On the other hand, those with private student loans may consider refinancing today before interest rates rise.
To determine which student loan refinancing companies are best for borrowers, Select analyzed and compared private student loan financings from national banks, credit unions, and online lenders. We’ve refined our ranking by only considering those that offer low student loan refinance rates and prequalification tools that don’t hurt your credit.

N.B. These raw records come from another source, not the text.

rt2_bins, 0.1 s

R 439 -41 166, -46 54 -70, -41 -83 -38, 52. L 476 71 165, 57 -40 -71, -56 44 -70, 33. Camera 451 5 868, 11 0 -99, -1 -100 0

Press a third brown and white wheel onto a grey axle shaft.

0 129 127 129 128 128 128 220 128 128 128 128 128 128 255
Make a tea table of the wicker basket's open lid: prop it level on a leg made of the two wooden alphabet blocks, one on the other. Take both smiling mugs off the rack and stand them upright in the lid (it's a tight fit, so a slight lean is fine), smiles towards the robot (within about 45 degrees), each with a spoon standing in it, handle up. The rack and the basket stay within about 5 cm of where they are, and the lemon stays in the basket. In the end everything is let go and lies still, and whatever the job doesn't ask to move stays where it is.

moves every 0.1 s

While the companies we have chosen in this article consistently rank among the most competitive interest rates for refinancing, we also compared each company on the following characteristics:
- Wide availability: All of the companies on our list refinance both federal and private student loans, and they each offer variable and fixed interest rates.

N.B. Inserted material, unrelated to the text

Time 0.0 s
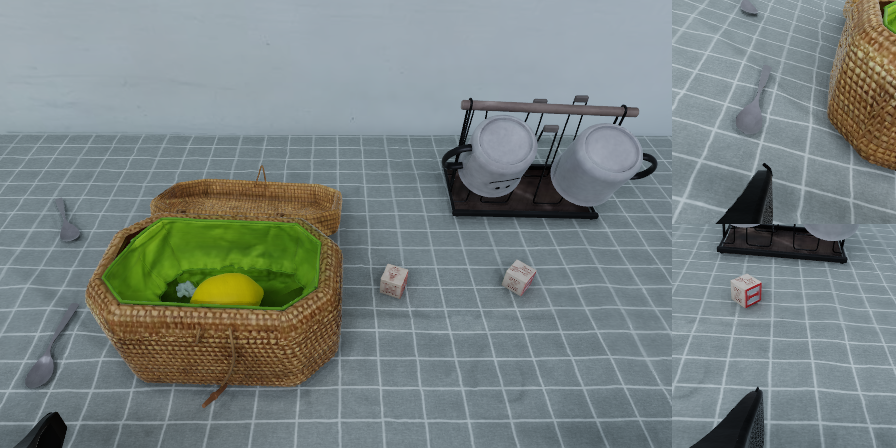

- Flexible loan terms: Each company offers a variety of financing options that you can customize based on your monthly budget and how long it takes to pay off your student loan.
- No creation or registration fees: None of the companies on our list charge borrowers an upfront “set-up fee” for refinancing your loan.
- No early repayment penalties: The companies on our list do not charge borrowers for prepayment of loans.
- Simplified application process: We made sure companies offered a fast online application process.
- Co-signer options: Each company on our list allows a co-signer if the direct borrower does not qualify for refinancing on their own.
- Automatic payment discounts: All of the companies listed already calculate automatic payment discounts in their advertised rates.
- Private student loan protections: While you lose the benefits of the federal student loan when you refinance, each company on our list offers some type of protection for borrowers in times of financial difficulty.
- Loan sizes: The above companies refinance loans in a range of sizes, from $ 5,000 to $ 500,000. Each company advertises their respective loan amounts, and completing a pre-approval process can give you an idea of your interest rate and monthly payment.
- Credit / eligibility conditions: We took into consideration the minimum credit scores and income levels required if this information was available.
- Customer service: Each company on our list provides customer service that is available by phone, email, or secure online messaging. We have also opted for lenders who have an online resource center or advice center to help you educate yourself about the student loan refinancing process.
After reviewing the features above, we’ve sorted our recommendations by best for overall refinancing needs, having a co-signer, applying with a fair credit score, refinancing parent loans, and medical school loans.
Note that the rates and fee structures for refinancing private student loans are not guaranteed forever; they are subject to change without notice and they often fluctuate with the Fed rate. Choosing a fixed rate APR when you refinance will ensure that your interest rate and monthly payment will remain consistent throughout the life of the loan.
Your refinance rate depends on your credit rating, income, debt-to-income ratio (DTI), savings, payment history, and overall financial health. To refinance your student loan (s), lenders will conduct a serious credit check and request a full application, which may require proof of income, identity verification, proof of address, etc.
Editorial note: Any opinions, analysis, criticism or recommendations expressed in this article are the sole responsibility of the editorial staff of Select and have not been reviewed, endorsed or otherwise approved by any third party.